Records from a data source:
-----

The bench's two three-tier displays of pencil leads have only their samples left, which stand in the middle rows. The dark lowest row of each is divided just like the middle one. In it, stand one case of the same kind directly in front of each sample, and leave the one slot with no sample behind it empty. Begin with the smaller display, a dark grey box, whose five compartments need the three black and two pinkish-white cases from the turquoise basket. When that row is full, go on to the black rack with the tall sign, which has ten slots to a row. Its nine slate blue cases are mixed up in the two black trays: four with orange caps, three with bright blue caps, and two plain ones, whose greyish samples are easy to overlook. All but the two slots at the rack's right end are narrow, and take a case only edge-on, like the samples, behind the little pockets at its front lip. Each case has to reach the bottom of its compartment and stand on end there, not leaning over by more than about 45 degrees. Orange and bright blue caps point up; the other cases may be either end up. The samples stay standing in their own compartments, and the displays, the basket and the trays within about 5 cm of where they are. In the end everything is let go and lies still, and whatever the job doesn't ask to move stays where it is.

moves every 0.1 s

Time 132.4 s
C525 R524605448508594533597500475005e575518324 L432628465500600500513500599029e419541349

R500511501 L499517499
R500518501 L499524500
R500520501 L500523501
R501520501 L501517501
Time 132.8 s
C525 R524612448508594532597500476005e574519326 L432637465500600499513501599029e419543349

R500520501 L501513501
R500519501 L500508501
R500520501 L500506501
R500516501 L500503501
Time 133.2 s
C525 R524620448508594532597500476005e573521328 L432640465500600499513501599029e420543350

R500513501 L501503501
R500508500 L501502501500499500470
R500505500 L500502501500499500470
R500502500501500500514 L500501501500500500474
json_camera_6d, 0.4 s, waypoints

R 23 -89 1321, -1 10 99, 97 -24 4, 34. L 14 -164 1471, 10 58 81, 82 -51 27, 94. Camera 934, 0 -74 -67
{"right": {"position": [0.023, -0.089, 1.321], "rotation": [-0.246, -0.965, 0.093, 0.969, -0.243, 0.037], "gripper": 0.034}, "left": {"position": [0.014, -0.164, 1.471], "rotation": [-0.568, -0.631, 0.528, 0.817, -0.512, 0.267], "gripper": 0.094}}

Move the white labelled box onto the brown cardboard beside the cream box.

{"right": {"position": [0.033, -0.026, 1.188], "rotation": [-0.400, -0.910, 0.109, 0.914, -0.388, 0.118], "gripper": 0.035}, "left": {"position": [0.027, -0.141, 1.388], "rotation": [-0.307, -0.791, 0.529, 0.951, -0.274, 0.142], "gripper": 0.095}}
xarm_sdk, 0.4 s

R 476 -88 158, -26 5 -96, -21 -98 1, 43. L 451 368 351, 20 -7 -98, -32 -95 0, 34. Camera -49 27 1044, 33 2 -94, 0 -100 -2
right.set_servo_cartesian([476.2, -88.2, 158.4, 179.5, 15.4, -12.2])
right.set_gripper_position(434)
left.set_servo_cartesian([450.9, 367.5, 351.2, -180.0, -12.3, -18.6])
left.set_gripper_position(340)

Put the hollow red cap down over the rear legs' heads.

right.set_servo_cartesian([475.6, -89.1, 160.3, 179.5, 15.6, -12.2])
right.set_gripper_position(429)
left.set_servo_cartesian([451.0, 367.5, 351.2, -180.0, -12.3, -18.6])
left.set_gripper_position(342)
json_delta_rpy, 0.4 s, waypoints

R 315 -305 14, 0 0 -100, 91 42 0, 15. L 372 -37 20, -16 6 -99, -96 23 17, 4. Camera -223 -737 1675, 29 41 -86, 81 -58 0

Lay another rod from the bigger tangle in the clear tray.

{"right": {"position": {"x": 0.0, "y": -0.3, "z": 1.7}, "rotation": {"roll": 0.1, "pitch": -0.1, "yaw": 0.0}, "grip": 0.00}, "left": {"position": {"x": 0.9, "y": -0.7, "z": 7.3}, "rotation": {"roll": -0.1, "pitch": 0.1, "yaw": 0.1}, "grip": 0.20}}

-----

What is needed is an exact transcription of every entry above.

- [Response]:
The bench's two three-tier displays of pencil leads have only their samples left, which stand in the middle rows. The dark lowest row of each is divided just like the middle one. In it, stand one case of the same kind directly in front of each sample, and leave the one slot with no sample behind it empty. Begin with the smaller display, a dark grey box, whose five compartments need the three black and two pinkish-white cases from the turquoise basket. When that row is full, go on to the black rack with the tall sign, which has ten slots to a row. Its nine slate blue cases are mixed up in the two black trays: four with orange caps, three with bright blue caps, and two plain ones, whose greyish samples are easy to overlook. All but the two slots at the rack's right end are narrow, and take a case only edge-on, like the samples, behind the little pockets at its front lip. Each case has to reach the bottom of its compartment and stand on end there, not leaning over by more than about 45 degrees. Orange and bright blue caps point up; the other cases may be either end up. The samples stay standing in their own compartments, and the displays, the basket and the trays within about 5 cm of where they are. In the end everything is let go and lies still, and whatever the job doesn't ask to move stays where it is.

moves every 0.1 s

Time 132.4 s
C525 R524605448508594533597500475005e575518324 L432628465500600500513500599029e419541349

R500511501 L499517499
R500518501 L499524500
R500520501 L500523501
R501520501 L501517501
Time 132.8 s
C525 R524612448508594532597500476005e574519326 L432637465500600499513501599029e419543349

R500520501 L501513501
R500519501 L500508501
R500520501 L500506501
R500516501 L500503501
Time 133.2 s
C525 R524620448508594532597500476005e573521328 L432640465500600499513501599029e420543350

R500513501 L501503501
R500508500 L501502501500499500470
R500505500 L500502501500499500470
R500502500501500500514 L500501501500500500474
json_camera_6d, 0.4 s, waypoints

R 23 -89 1321, -1 10 99, 97 -24 4, 34. L 14 -164 1471, 10 58 81, 82 -51 27, 94. Camera 934, 0 -74 -67
{"right": {"position": [0.023, -0.089, 1.321], "rotation": [-0.246, -0.965, 0.093, 0.969, -0.243, 0.037], "gripper": 0.034}, "left": {"position": [0.014, -0.164, 1.471], "rotation": [-0.568, -0.631, 0.528, 0.817, -0.512, 0.267], "gripper": 0.094}}

Move the white labelled box onto the brown cardboard beside the cream box.

{"right": {"position": [0.033, -0.026, 1.188], "rotation": [-0.400, -0.910, 0.109, 0.914, -0.388, 0.118], "gripper": 0.035}, "left": {"position": [0.027, -0.141, 1.388], "rotation": [-0.307, -0.791, 0.529, 0.951, -0.274, 0.142], "gripper": 0.095}}
xarm_sdk, 0.4 s

R 476 -88 158, -26 5 -96, -21 -98 1, 43. L 451 368 351, 20 -7 -98, -32 -95 0, 34. Camera -49 27 1044, 33 2 -94, 0 -100 -2
right.set_servo_cartesian([476.2, -88.2, 158.4, 179.5, 15.4, -12.2])
right.set_gripper_position(434)
left.set_servo_cartesian([450.9, 367.5, 351.2, -180.0, -12.3, -18.6])
left.set_gripper_position(340)

Put the hollow red cap down over the rear legs' heads.

right.set_servo_cartesian([475.6, -89.1, 160.3, 179.5, 15.6, -12.2])
right.set_gripper_position(429)
left.set_servo_cartesian([451.0, 367.5, 351.2, -180.0, -12.3, -18.6])
left.set_gripper_position(342)
json_delta_rpy, 0.4 s, waypoints

R 315 -305 14, 0 0 -100, 91 42 0, 15. L 372 -37 20, -16 6 -99, -96 23 17, 4. Camera -223 -737 1675, 29 41 -86, 81 -58 0

Lay another rod from the bigger tangle in the clear tray.

{"right": {"position": {"x": 0.0, "y": -0.3, "z": 1.7}, "rotation": {"roll": 0.1, "pitch": -0.1, "yaw": 0.0}, "grip": 0.00}, "left": {"position": {"x": 0.9, "y": -0.7, "z": 7.3}, "rotation": {"roll": -0.1, "pitch": 0.1, "yaw": 0.1}, "grip": 0.20}}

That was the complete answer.